Stretching is crucial for good posture, as it helps to lengthen and strengthen the muscles in your back and shoulders.
There are a number of stretches you can do that will help improve your posture.
One simple stretch is to interlace your fingers behind your back and straighten your arms. Then, lift your chin up and arch your back, holding for 30 seconds.
Another is the shoulder roll- simply roll your shoulders backward 10 times, then forwards 10 times.
You can also do a standing side stretch by placing your right hand on your hip and reaching your left arm overhead. Lean to the left, holding for 30 seconds, and repeat on the other side.
These are just a few of the many stretches that can help improve your posture. Be sure to consult with a doctor or physical therapist before starting any new stretching routine if you have a spinal condition.
Wear The Right Shoes
This one is especially important for golfers.
Wearing the wrong shoes can lead to a number of problems, including back pain, foot pain, and even posture problems.
That's why it's so important to wear the right shoes, both on and off the golf course.

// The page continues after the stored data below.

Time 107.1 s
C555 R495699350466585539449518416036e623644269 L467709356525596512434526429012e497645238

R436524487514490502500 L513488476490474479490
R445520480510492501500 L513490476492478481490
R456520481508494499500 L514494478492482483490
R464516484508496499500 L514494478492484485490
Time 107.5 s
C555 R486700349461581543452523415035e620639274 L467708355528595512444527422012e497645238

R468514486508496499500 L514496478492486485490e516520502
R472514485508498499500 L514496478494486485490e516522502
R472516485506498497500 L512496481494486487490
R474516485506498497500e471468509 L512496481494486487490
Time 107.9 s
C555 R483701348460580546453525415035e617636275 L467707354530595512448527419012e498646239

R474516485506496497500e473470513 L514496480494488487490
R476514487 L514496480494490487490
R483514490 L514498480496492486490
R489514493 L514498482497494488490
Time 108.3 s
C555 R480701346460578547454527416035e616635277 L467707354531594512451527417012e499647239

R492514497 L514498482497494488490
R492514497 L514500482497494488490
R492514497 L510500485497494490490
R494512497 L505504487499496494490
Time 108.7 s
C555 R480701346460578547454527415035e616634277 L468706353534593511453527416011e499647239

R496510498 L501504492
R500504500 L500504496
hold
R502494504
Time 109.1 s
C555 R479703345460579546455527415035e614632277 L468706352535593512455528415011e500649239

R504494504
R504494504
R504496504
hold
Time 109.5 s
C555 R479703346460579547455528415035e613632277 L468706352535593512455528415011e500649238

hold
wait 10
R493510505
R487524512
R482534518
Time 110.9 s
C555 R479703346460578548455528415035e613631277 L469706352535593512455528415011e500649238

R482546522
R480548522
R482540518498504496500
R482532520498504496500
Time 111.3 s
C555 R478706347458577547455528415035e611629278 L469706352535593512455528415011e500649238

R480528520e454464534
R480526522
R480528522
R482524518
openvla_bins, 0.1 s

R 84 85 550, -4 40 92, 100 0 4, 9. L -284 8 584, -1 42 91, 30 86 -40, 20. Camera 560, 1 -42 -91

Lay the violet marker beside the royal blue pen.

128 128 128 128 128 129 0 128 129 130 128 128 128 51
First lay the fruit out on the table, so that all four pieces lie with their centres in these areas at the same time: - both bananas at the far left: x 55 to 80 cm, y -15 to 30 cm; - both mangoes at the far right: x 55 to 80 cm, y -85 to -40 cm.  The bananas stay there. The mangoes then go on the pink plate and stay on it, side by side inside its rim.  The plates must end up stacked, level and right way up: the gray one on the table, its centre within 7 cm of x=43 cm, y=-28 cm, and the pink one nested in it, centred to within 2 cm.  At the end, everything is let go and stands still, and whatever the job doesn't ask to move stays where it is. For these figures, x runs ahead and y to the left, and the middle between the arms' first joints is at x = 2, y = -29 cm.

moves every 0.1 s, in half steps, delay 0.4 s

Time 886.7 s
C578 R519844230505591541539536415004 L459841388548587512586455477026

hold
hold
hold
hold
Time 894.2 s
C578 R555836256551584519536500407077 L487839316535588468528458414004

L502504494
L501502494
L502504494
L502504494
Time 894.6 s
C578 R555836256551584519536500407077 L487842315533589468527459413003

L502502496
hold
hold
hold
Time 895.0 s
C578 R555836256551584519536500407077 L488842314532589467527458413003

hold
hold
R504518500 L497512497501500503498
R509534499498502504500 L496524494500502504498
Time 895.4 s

When you're shopping for shoes, be sure to pay attention to the arch support and cushioning. These are two of the most important factors in a good shoe.
It's also a good idea to invest in a pair of custom orthotics. Orthotics can help correct any imbalances in your feet and improve your posture.
Custom orthotics can be a bit pricey, but they're worth the investment if you want to improve your posture and golf game.
Keep A Neutral Spine
Your spine should be in a straight line from your head to your tailbone.
Avoid slouching or hunching over, as this can lead to back pain and poor posture.
If you find yourself slouching, try to sit up straight and engage your core muscles. This will help you maintain a neutral spine.
Plus, keep a neutral stance when standing. This means toes pointed forwards, not flared out or pigeon-toed.
And finally, avoid crossing your legs when sitting. This can put unnecessary strain on your spine and lead to poor posture.
One of the best ways to improve your posture is to get stronger.
Strong muscles help support your spine and keep your posture in alignment.
There are a number of exercises you can do to improve your posture, but in general resistance-type movements are a must.
Work on your posture. It is such a simple fix that you can improve your game by leaps and bounds just by making a few adjustments.
Only after doing this should you explore other aspects of the game because if your posture is not good, you will never be able to hit the ball correctly no matter what else you do.